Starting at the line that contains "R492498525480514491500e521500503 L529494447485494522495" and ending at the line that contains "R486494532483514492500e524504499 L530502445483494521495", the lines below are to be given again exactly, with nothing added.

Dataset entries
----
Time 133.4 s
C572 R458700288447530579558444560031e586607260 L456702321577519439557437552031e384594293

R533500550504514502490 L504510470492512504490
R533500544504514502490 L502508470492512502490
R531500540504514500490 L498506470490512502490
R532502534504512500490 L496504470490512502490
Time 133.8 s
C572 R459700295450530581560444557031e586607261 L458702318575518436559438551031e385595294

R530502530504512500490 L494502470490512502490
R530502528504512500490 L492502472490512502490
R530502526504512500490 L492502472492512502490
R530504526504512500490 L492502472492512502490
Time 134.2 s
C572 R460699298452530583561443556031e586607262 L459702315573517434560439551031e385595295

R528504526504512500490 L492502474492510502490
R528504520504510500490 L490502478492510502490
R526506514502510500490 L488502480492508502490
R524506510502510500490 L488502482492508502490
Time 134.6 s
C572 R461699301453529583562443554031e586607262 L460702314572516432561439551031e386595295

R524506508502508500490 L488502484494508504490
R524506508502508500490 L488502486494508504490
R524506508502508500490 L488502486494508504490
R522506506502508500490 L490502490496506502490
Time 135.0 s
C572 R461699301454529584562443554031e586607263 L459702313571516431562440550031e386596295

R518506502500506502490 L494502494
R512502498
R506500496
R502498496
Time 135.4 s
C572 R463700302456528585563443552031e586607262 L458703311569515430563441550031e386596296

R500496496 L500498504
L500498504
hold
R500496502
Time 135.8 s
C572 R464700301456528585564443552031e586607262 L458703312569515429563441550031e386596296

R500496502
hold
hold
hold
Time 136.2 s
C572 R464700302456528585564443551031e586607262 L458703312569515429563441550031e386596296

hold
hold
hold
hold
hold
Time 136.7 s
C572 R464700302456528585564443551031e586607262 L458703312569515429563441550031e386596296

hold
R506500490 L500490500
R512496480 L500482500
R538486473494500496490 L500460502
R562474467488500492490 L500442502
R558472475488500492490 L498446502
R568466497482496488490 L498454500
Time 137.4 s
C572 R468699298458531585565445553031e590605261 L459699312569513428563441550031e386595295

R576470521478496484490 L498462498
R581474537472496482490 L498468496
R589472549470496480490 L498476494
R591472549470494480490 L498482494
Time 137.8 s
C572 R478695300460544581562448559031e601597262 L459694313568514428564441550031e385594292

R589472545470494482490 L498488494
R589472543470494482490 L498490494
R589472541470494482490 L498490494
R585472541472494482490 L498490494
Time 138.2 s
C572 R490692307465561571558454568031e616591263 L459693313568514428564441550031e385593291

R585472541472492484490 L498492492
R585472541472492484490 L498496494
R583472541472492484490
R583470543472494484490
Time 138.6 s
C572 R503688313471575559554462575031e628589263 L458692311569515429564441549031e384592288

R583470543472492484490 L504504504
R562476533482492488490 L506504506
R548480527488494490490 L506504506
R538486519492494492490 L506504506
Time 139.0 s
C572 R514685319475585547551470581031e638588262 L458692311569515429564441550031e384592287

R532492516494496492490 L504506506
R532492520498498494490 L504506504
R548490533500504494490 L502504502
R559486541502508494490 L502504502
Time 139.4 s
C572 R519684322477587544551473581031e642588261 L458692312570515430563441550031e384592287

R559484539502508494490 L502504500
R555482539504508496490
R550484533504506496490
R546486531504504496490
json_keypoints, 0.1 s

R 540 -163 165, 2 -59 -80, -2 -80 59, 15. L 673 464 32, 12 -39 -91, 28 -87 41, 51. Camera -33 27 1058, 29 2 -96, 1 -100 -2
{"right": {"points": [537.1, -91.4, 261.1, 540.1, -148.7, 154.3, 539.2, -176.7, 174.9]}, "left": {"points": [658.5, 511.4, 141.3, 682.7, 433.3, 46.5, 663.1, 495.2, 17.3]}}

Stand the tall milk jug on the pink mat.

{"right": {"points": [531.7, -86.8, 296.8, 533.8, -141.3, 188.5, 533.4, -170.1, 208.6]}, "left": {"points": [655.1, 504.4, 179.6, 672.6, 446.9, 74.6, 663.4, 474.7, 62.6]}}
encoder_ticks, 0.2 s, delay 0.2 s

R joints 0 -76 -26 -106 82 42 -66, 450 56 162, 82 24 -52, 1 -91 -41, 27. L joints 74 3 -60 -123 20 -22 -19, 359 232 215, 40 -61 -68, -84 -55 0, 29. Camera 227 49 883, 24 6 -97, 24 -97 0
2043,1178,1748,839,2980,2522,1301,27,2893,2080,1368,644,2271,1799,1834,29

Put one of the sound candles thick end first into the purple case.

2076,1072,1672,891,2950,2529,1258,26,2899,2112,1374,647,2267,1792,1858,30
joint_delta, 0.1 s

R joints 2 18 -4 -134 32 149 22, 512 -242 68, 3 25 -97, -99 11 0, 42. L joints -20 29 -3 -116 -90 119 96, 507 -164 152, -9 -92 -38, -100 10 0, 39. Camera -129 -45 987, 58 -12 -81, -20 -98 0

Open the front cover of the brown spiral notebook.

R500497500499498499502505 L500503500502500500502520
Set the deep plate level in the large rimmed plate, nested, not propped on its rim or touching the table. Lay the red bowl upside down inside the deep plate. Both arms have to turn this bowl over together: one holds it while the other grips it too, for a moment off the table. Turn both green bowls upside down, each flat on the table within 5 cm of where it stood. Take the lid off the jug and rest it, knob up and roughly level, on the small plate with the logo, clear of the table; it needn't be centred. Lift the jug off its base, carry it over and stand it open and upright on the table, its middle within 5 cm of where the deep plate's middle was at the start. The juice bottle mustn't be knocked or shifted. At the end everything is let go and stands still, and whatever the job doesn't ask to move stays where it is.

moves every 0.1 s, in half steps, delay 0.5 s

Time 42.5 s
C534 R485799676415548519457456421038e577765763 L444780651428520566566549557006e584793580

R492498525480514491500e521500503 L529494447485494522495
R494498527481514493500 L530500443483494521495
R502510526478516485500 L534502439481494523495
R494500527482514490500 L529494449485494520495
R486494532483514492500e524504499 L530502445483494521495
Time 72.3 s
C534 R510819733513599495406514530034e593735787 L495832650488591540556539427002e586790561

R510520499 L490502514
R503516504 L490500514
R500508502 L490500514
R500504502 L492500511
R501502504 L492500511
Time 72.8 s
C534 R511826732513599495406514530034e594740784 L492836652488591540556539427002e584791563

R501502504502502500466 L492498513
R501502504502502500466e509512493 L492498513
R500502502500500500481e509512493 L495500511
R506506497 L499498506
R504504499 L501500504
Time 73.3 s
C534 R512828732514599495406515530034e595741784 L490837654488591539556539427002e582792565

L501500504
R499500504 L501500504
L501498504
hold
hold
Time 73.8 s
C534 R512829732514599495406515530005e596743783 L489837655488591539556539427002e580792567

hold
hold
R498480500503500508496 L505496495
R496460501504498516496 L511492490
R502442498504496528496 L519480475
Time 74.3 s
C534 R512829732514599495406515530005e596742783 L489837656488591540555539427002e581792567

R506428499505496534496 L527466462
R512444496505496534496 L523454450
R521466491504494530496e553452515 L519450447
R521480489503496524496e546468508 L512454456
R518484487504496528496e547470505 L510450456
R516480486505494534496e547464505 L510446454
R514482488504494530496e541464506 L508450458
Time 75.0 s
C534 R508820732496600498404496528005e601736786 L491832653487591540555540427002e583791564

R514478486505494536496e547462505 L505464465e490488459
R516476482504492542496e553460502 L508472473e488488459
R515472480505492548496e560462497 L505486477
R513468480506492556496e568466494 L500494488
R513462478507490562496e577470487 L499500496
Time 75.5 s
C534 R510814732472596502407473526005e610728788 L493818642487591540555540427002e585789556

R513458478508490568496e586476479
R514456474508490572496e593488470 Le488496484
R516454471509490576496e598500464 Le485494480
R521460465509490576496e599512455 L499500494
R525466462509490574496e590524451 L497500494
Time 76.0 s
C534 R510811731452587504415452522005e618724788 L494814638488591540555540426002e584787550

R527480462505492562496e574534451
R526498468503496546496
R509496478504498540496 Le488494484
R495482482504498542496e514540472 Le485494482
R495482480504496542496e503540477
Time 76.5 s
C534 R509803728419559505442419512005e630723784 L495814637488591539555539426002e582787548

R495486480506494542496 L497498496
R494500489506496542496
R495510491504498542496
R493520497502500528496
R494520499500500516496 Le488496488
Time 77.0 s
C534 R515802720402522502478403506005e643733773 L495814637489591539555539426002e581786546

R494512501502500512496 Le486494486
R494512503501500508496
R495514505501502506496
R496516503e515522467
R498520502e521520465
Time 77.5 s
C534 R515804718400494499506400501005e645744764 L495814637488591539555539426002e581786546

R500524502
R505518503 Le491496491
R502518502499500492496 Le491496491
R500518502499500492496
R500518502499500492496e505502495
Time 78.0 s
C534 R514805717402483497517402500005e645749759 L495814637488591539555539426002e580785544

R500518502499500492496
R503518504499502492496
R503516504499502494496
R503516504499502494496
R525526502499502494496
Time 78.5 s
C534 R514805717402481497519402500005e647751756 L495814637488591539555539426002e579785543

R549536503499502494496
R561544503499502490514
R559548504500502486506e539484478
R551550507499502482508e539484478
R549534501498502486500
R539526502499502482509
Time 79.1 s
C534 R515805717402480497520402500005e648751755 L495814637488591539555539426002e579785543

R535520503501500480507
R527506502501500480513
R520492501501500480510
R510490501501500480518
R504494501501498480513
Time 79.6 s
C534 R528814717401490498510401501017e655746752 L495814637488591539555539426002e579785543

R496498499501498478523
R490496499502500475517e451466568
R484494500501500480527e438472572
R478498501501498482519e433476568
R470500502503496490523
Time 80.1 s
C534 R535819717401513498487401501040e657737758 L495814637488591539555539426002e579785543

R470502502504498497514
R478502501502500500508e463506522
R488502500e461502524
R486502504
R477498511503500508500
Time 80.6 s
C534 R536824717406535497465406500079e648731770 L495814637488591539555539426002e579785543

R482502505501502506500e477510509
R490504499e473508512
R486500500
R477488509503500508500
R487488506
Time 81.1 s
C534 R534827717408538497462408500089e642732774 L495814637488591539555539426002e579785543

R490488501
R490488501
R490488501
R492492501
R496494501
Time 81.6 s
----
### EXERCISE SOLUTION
R492498525480514491500e521500503 L529494447485494522495
R494498527481514493500 L530500443483494521495
R502510526478516485500 L534502439481494523495
R494500527482514490500 L529494449485494520495
R486494532483514492500e524504499 L530502445483494521495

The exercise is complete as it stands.